И снова Шопен, и снова фуга. Глубокая тишина, все замерли. Толстой слушает, и даже в эти минуты счастья и блаженства его дух мечется и мысль работает: «Как удивительно умирал Сократ! Он говорил своим ученикам, что ему неведомо, что будет после его смерти. Сам вымылся, чтобы не заставить другого человека омывать его тело. Очень трогательно. Сегодня я тоже весь день думаю о своих похоронах. Хотелось бы скромно и достойно покинуть этот мир и вернуться в свою родную глину, из которой все мы созданы, вернуться в вечный покой, вернуться на круги своя».

Когда фортепьяно утихло, вошел Гольденвейзер.

— Ну как, Лев Николаевич? Выиграли?

Толстой встал и молча поцеловал его. Александр Борисович смутился и тоже поцеловал его в висок. После чего Лев Николаевич вытирал украдкой глаза, а Гольденвейзер оправдывался:

— Если бы я знал, что вы слушаете, сыграл бы и получше, а то я так, для себя…

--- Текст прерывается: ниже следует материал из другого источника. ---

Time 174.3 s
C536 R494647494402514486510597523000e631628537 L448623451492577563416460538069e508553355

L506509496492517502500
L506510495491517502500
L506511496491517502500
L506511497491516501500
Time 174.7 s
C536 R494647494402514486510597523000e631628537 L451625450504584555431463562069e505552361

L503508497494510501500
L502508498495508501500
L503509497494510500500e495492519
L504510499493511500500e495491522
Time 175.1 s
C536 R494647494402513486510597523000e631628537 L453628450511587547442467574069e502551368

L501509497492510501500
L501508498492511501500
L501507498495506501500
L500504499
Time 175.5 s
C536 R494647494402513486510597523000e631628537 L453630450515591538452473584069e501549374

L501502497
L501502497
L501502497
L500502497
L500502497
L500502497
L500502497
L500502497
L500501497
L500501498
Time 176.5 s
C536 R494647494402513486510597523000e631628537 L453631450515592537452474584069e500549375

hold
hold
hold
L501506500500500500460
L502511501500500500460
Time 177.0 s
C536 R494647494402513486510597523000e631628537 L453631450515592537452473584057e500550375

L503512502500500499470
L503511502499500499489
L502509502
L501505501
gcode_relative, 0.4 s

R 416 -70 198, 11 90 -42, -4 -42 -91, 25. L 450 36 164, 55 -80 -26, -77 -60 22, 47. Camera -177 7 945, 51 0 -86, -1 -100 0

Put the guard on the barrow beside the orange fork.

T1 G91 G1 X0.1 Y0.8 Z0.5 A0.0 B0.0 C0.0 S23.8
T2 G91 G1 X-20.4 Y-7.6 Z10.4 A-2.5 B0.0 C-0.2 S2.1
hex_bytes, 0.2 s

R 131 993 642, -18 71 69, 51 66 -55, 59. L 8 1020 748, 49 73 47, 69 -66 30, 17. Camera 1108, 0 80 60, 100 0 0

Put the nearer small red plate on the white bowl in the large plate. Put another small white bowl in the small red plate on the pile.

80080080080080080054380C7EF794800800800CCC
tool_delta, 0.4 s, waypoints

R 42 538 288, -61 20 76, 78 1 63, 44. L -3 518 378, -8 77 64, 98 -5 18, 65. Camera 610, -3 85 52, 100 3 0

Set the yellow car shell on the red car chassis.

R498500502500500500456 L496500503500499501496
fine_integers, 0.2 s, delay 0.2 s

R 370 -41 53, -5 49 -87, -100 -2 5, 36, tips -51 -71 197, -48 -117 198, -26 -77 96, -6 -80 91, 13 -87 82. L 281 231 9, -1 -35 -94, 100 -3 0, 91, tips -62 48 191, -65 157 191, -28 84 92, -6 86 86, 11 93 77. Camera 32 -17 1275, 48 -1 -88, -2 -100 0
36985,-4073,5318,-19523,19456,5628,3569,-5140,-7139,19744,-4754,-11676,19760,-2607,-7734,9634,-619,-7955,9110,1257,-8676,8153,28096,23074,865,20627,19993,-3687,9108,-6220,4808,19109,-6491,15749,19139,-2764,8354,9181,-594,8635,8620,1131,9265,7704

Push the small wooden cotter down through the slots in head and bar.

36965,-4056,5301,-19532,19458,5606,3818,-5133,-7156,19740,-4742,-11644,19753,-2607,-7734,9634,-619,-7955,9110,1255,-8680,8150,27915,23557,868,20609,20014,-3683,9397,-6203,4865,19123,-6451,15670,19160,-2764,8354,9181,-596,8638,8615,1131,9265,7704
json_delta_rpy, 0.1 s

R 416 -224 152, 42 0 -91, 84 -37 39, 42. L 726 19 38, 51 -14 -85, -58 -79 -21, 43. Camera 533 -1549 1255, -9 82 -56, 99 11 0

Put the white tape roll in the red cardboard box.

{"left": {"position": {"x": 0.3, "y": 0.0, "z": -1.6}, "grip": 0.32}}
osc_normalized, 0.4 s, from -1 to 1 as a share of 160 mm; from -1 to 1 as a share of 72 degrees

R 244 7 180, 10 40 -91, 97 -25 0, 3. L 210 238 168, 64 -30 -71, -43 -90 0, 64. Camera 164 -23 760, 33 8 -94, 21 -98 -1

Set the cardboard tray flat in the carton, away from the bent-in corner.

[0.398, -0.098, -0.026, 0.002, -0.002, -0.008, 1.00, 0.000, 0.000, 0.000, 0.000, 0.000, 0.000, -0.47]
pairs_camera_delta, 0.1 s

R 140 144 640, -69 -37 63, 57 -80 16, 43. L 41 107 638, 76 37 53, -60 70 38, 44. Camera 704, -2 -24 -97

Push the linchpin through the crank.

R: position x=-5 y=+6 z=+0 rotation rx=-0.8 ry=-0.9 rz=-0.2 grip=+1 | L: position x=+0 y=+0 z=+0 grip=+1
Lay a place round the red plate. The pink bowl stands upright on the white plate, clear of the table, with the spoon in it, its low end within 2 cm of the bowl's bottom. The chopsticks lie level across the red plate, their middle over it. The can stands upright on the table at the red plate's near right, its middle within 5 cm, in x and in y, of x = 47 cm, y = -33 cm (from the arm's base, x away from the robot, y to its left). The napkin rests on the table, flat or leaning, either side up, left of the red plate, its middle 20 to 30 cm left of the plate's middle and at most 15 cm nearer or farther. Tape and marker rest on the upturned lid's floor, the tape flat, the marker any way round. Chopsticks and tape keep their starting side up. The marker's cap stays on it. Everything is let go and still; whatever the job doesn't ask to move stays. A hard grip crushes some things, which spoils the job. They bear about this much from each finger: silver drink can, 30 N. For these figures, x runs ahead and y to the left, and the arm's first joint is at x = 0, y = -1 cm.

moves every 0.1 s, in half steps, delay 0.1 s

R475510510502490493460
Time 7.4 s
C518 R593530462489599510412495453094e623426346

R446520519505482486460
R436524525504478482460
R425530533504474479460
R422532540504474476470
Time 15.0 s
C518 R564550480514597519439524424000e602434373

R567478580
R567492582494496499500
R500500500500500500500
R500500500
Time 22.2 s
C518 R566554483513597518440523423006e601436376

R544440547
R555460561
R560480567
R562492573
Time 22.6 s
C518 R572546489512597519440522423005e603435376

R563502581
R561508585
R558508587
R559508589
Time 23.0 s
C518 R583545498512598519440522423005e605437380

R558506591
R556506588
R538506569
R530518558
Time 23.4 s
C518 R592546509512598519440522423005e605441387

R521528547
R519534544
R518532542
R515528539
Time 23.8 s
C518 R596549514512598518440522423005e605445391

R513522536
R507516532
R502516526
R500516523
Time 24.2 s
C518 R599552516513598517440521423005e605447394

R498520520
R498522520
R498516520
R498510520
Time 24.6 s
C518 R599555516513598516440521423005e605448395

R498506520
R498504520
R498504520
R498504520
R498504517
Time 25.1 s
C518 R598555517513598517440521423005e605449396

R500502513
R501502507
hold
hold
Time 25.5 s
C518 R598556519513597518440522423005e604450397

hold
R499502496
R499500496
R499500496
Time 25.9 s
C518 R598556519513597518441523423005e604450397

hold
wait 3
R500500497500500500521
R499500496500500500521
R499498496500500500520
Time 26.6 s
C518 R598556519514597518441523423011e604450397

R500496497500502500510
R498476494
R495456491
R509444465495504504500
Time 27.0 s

Толстой, подняв руку, прервал его:

— Вот это и есть высшая ступень творчества, когда человек не для кого-то, а так, для себя, пишет или играет… — И после некоторого раздумья сказал: — Я часто думаю по ночам, что будет с нашим миром в двадцатом, в двадцать первом веке… Иногда я вижу все в мрачном свете, другой раз — как будто мрак рассеивается. Но основной вопрос — куда и зачем, — он так и висит, и, не вдаваясь в его существо, я должен сказать, что вся эта цивилизация, если к тому дело пойдет, пусть летит в бездонную пропасть небытия, только музыки вот жалко очень…

Походил по комнате в большом волнении и снова подошел к Гольденвейзеру и близоруко, в самые зрачки его, посмотрел, и спросил тихо, почти шепотом:

— Голубчик, как вы думаете, способен ли простой рабочий получить наслаждение от этих пьес Шопена?..

Гольденвейзер замялся:

— Да ведь на это так, сразу, не ответишь…

Толстой глубоко вздохнул.

— Я потому так пристрастно спрашиваю, что очень уж хотелось бы получить утвердительный ответ. В этом ответе суть будущего.

Поздно ночью легли, но долго еще, часов до трех, Льву Николаевичу чудилось, что откуда-то из глубины сада плывут, и плывут, и плывут мелодии, и ему становилось совестно, что он лежит укрытый одеялом, когда играют Шопена.